The blood-stained face under the laurel crown screwed up in a rage. Cornelius tore a short sword out of a fold within his toga. “Impudent brat!” he snarled, “I will cut—
!“
“Lord Cornelius, please!” cautioned the Englishman again. Two other vampires stepped out of the crowd, both of them
rough, muscular men in dark leather and denim that seemed somehow just a bit off from what they should be wearing.
Alex looked at the pair curiously. Something about the
long, scraggly blond hair of the one and the red beard of the other seemed familiar to him. He knew those rings on their fingers and the gold bands on their arms. They both carried large blades, one on his belt and the other over his shoulder. Both had small, light axes tucked in their belts.
If he’d been angry before, the mere sight of these two brought his feelings to a fever pitch. Old, simmering
hatred welled up inside. Alex had never seen them before, couldn’t know them from Adam, and yet his hands balled into fists and began to tremble. It was all he could do to keep control of it.
The Englishman sighed for effect and turned his attention back to Alex. “I am the Lord Mayor George Wentworth of New York. Like my friend and ally,
Lord Cornelius
,” he said, emphasizing the words—though several behind him smirked at the sound of it—he continued, “I am a longstanding ally of the Lady Anastacia of this city. I believe you may have met her?”
“I might’ve heard that name,”
Alex growled, “but I don’t remember.”
“You would remember the Lady’s grace and majesty,” assured Wentworth.

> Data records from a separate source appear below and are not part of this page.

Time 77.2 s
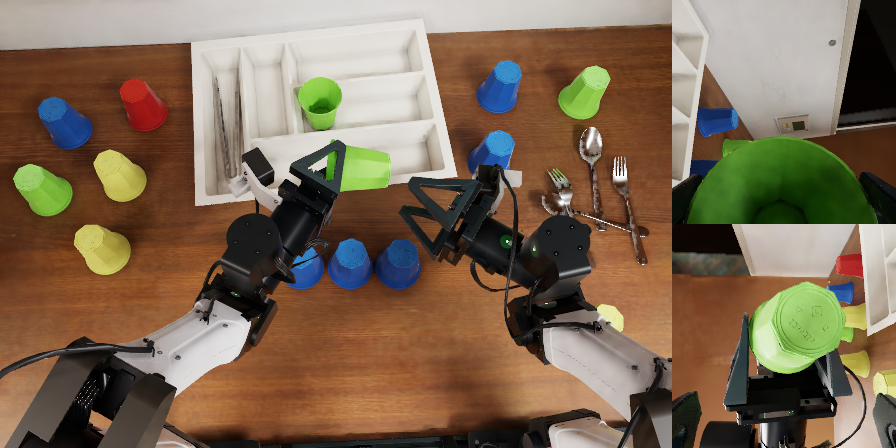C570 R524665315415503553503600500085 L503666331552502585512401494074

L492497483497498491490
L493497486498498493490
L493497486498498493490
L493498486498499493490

“That’s not how I’d describe you guys,” Alex shook his head.
“Mr. Carlisle, we know you were the subject of a search by her court and by the Brotherhood of Apollo. We know of the involvement of demons from the Pit. You will find no salvation in being either evasive or insolent.”
“What do you want?”
“Closure,” Wentworth said, his calm returning once more. “We seek to resolve this issue and move on. It must
be conducted in front of many witnesses so that no accusations of skullduggery or treachery live on after the fact.” His arms spread wide to indicate the assembly of vampires around him. “Your opinions and motives are irrelevant… though we would like to hear whom you serve. The Lady also sought out someone named Lorelei. Lord Cornelius knows of a certain demon by that name. Is she your mistress?”
“
I don’t serve anybody,” Alex replied, still holding his anger in check. His thoughts bent further and further toward violence, but he had friends here. He had to think of them first. Stalling offered the best bet for their survival.
“There was a party hosted by the Lady,” Wentworth went on, “and now the home that held it is nothing but ashes and ruin. Do you know what happened there?”
“Your lady friend and her buddies kidnapped me. They wanted to hand me over to bad people. It didn’t go so well for them.”
Hisses and murmurs swept the crowd. Wentworth looked to Cornelius before speaking again. “Mr. Carlisle, is the Lady dead?”
“I don’t know,” Alex answered honestly. His eyes stayed mostly on the pair of long-haired vampires. He knew they were deadly raiders. He knew they were liars and scum. They’d ruined his life… when?
“You don’t know?”
“Like I said, they were working for other people,” Alex shrugged. “They got in the way. All I did was defend myself. I had no beef with them.”